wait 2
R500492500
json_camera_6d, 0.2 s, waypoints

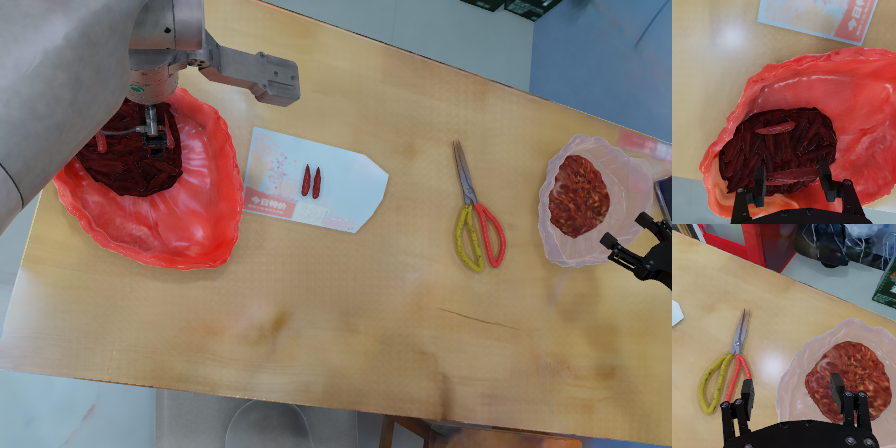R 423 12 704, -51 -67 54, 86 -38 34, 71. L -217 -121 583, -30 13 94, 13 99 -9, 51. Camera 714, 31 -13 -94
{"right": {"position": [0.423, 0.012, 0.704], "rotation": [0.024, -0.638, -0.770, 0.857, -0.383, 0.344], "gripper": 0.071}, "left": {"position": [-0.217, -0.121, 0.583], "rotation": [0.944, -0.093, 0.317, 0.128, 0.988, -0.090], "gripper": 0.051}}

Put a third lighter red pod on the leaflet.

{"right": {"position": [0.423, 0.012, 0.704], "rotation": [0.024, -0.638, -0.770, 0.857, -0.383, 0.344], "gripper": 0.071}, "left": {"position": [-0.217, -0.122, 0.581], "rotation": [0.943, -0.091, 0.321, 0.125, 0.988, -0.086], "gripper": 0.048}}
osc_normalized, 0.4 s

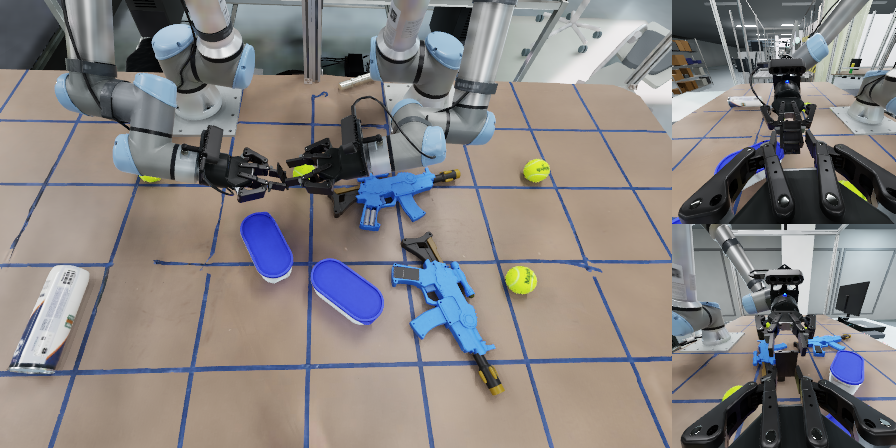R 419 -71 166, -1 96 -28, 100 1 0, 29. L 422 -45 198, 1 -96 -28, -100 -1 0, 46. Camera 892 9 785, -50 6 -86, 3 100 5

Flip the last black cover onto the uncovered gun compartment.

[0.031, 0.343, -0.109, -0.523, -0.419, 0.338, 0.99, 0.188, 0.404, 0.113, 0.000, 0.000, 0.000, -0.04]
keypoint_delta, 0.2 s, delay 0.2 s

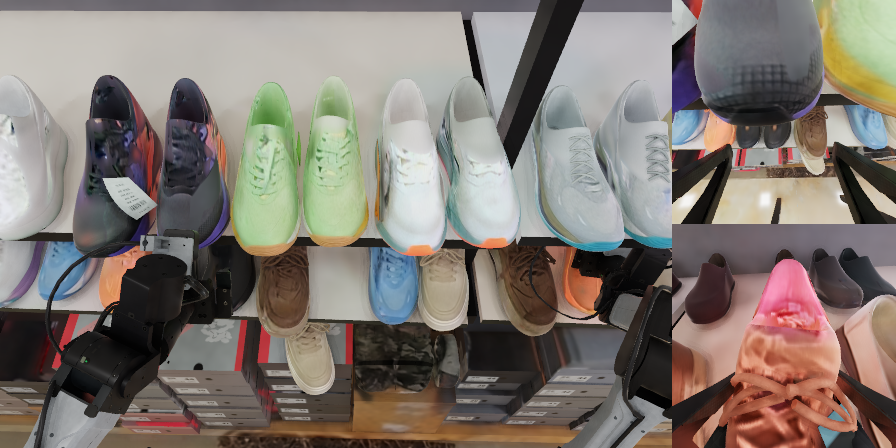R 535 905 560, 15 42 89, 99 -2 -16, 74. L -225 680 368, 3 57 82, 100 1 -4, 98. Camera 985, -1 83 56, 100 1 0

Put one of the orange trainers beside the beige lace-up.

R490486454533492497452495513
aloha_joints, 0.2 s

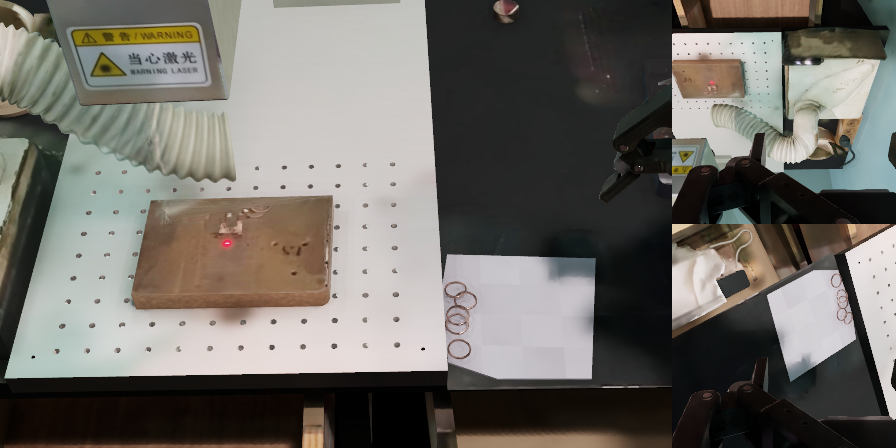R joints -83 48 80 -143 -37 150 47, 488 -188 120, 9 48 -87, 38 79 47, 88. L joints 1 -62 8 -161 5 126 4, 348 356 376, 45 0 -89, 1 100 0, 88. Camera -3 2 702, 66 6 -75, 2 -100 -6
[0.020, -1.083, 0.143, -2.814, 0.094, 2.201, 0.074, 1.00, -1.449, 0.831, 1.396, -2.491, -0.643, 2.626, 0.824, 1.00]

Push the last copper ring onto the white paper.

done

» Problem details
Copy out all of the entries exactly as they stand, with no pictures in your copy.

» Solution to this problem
wait 2
R500492500
json_camera_6d, 0.2 s, waypoints

R 423 12 704, -51 -67 54, 86 -38 34, 71. L -217 -121 583, -30 13 94, 13 99 -9, 51. Camera 714, 31 -13 -94
{"right": {"position": [0.423, 0.012, 0.704], "rotation": [0.024, -0.638, -0.770, 0.857, -0.383, 0.344], "gripper": 0.071}, "left": {"position": [-0.217, -0.121, 0.583], "rotation": [0.944, -0.093, 0.317, 0.128, 0.988, -0.090], "gripper": 0.051}}

Put a third lighter red pod on the leaflet.

{"right": {"position": [0.423, 0.012, 0.704], "rotation": [0.024, -0.638, -0.770, 0.857, -0.383, 0.344], "gripper": 0.071}, "left": {"position": [-0.217, -0.122, 0.581], "rotation": [0.943, -0.091, 0.321, 0.125, 0.988, -0.086], "gripper": 0.048}}
osc_normalized, 0.4 s

R 419 -71 166, -1 96 -28, 100 1 0, 29. L 422 -45 198, 1 -96 -28, -100 -1 0, 46. Camera 892 9 785, -50 6 -86, 3 100 5

Flip the last black cover onto the uncovered gun compartment.

[0.031, 0.343, -0.109, -0.523, -0.419, 0.338, 0.99, 0.188, 0.404, 0.113, 0.000, 0.000, 0.000, -0.04]
keypoint_delta, 0.2 s, delay 0.2 s

R 535 905 560, 15 42 89, 99 -2 -16, 74. L -225 680 368, 3 57 82, 100 1 -4, 98. Camera 985, -1 83 56, 100 1 0

Put one of the orange trainers beside the beige lace-up.

R490486454533492497452495513
aloha_joints, 0.2 s

R joints -83 48 80 -143 -37 150 47, 488 -188 120, 9 48 -87, 38 79 47, 88. L joints 1 -62 8 -161 5 126 4, 348 356 376, 45 0 -89, 1 100 0, 88. Camera -3 2 702, 66 6 -75, 2 -100 -6
[0.020, -1.083, 0.143, -2.814, 0.094, 2.201, 0.074, 1.00, -1.449, 0.831, 1.396, -2.491, -0.643, 2.626, 0.824, 1.00]

Push the last copper ring onto the white paper.

done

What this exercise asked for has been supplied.